Woman lying on grass with digital tablet
There's nothing like some sun, fresh air and a good...tablet?Image: Edyta Pawlowska/Fotolia

Taking the plunge

Friends of mine were horrified when I announced my intention to divorce myself from my book collection. You spent years getting a PhD, they pleaded. Aren't you going to miss the books you devoted so much of your life to?

I was pretty sure I wasn't going to get sentimental about "Reader-Response Theory: An Overview or Modern Trends in Post-structuralism." I had read "The Dialectic of Enlightenment"in both German and English and found it, to be honest, well short of enlightening.

I did feel a twinge of something (regret, nostalgia, uncertainty?) when I thought of parting with the abstract-yet-lurid covers of 1970s Philip Roth paperbacks or the Magritte-like surrealism of the Penguin editions of William Trevor. Not enough of a twinge, though, to cancel the appointments with the second-hand booksellers who carted away my library in banana boxes.

There were a few books I kept for aesthetic reasons: Chuck Jones' autobiography with a flip-book sequence of Wile E. Coyote falling off a cliff or a stunning embossed version of David Mitchell's "The Thousand Autumns of Jacob de Zoet."

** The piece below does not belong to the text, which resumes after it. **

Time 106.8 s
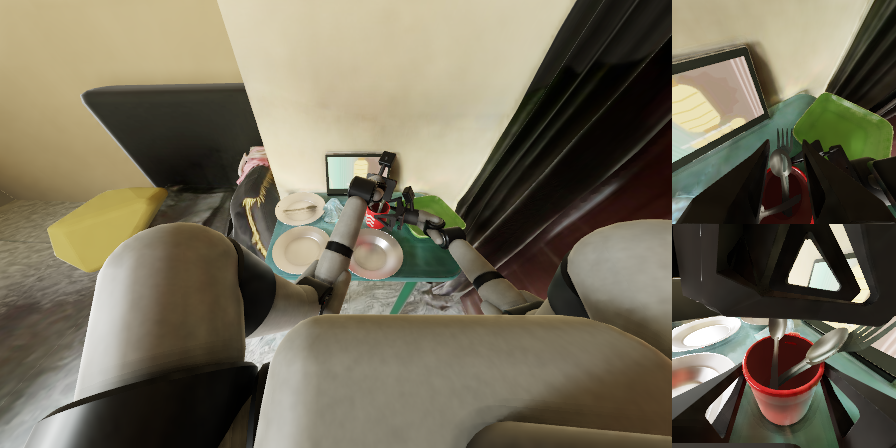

The absence of the rest left me unmoved. The likelihood I was ever going to want to re-read "MagicMountain"was pretty slim, and if I did, I figured, I could just download it.

The question was: what now?

Coming up short

Going digital, I've discovered, involves other choices that I presently feel extremely unqualified to make, starting with the question of which device to read e-books on.

IPads and the like have the advantage of being good for lots of other nifty things I may or may not need or want to do, but I was warned that their glossiness made them less than ideal as readers, and that not all e-books were available in the required formats.

Kindles, on the other hand, seemed to make things a bit too easy. They're nice for reading and about the same size as books, but they also strongly encourage you to align yourself as a reader and a consumer with Amazon. A creepy scenario. I don't use my iPod much because I feel that when I download music, iTunes always tries to suck me into its all-pulverizing maw.

E-book next to stack of paper books
Book-lovers now come in two varietiesImage: Fotolia/Roland Hoffmann

Can I get a Kindle and then do my e-shopping somewhere other than Amazon? I don't know and am too skittish to find out.

I also think the number of recent controversies involving e-books is unsettling. There have been instances of books being deleted from people's readers and allegations of price dumping. There are even fears that Amazon's most recent moves into (self-)publishing are an attempt to get rid of publishing houses altogether.

No publishers would mean no editors, and no editing would mean a lot less good writing. Changing the medium may indeed change the message.

Trapped like a shellfish

To commandeer the famous beginning of Vladimir Nabokov's "Pale Fire," the words “I am the shadow of the waxwing slain” mean just as much on a screen as they do on a page. But I can't shake the fear that if I gave myself up completely to the lure of the digital age, I might be careening toward “the false azure in the window pane.”

To use a simile with a different animal, I suspect that, like many of my generation, I will remain caught between the analogue and digital worlds, between vinyl records and iPods, vintage paperbacks and electronic readers - like a bewildered lobster just clever enough to get into the trap and devour the bait, but by no means sufficiently smart to figure its way back out again.

Or, to put it bluntly: While for me the tactile pleasure of reading an actual book doesn't necessarily outweigh the advantages of consuming words in digital form, I don't want to worry that I'm somehow getting ripped off or being spied upon.

I have little doubt that electronic books are on the rise, but maybe they're just not for me. When my mother asks me what I want for Christmas this year, I doubt a Kindle is going to top the list.

I'll probably just ask her for money and head to a bookshop - as long as they're still around.